Officials have said there is no indication that either the men arrested in connection with the explosives in New York, or the man responsible for Thursday’s Old Dominion University shooting, were motivated explicitly by the Iran war. The man who crashed into Temple Israel synagogue near Detroit on Thursday lost four family members in an Israeli airstrike in his native Lebanon last week, an official in Lebanon said.

Regardless, wars like the one in Iran can function as “accelerants,” raising the volume and intensity of grievances for the disaffected, Moravec said.

“Ultimately, the goal during these periods is not ‘surveillance’ but maintaining a broad awareness of how international events could translate into domestic security risks, so that threats can be identified and disrupted early,” she said in an email.

Emir Balat allegedly pledged allegiance to ISIS and wanted to carry out an attack bigger than the Boston Marathon bombing, according to federal prosecutors in New York City

Emir Balat allegedly pledged allegiance to ISIS and wanted to carry out an attack bigger than the Boston Marathon bombing, according to federal prosecutors in New York City (REUTERS/Madison Swart)

Resignations, firings at the FBI and Justice Department

The Justice Department’s National Security Division was established in 2006 to address terrorism threats and related concerns. But in the last year, lawyers in the division found themselves assigned to review the Jeffrey Epstein files to prepare them for release, and elite sections dedicated to prosecuting terrorists and catching spies have endured turnover.
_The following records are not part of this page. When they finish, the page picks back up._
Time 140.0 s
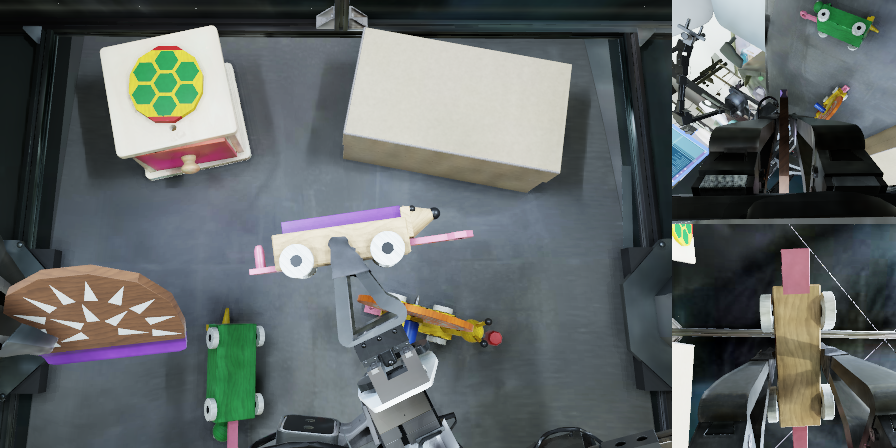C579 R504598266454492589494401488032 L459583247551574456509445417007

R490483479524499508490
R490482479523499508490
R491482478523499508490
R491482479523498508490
About half of the division’s counterterrorism prosecutors have left since the beginning of the Trump administration, along with about a third of its senior leadership, according to estimates from Justice Connection, a network of department alumni.
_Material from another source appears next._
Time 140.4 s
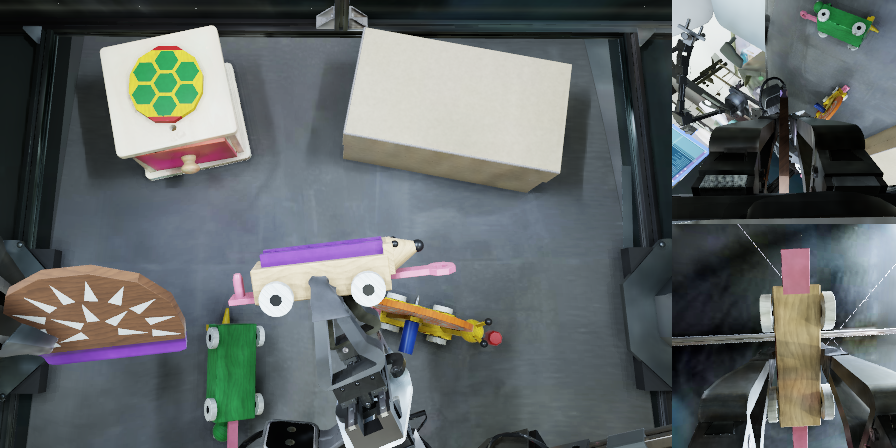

A Justice Department spokesperson said the division’s singular focus remains “keeping the American people safe from threats foreign and domestic” and that there are no known or credible threats to the homeland.

FBI Director Kash Patel has fired dozens of agents, most recently about a dozen employees who worked on the counterintelligence investigation into Trump’s retention of classified documents at his Mar-a-Lago estate in Florida, including some who worked on Iran cases.
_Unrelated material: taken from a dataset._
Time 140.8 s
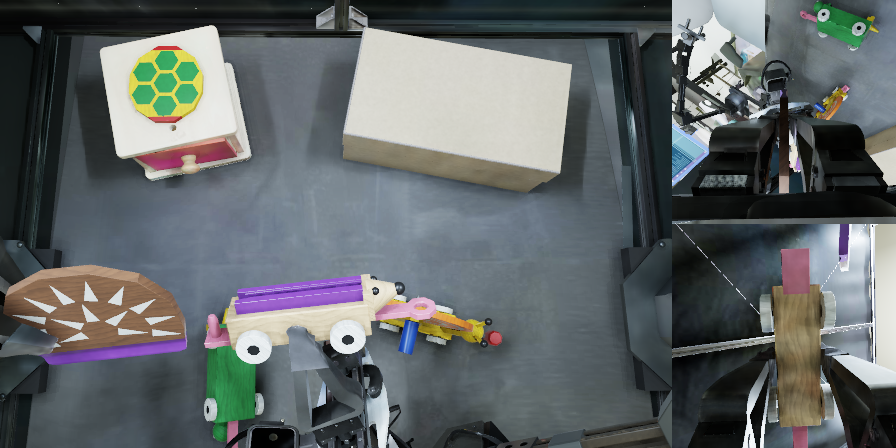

“This is not an exaggeration to say that they are not as capable as they were a year and a half ago,” Matthew Olsen, who led the National Security Division during the Biden administration, said this week on the Lawfare podcast, adding that “they’ve lost, forced out, fired, the most capable, the most experienced FBI agents, FBI officials and DOJ prosecutors, that were working on the Iran threat.”

In the national security realm, where experience and source development are vital, the loss of institutional knowledge and community relationships can be a crushing blow, said Montoya, the former FBI official.

“There was no transition,” Montoya said of the agents who have been abruptly fired. “These guys were just walked out of the building. The new guys can call them and say, ‘Hey, can you tell me what you were doing?’ but even so, “you’re still introducing a brand new face into the equation.”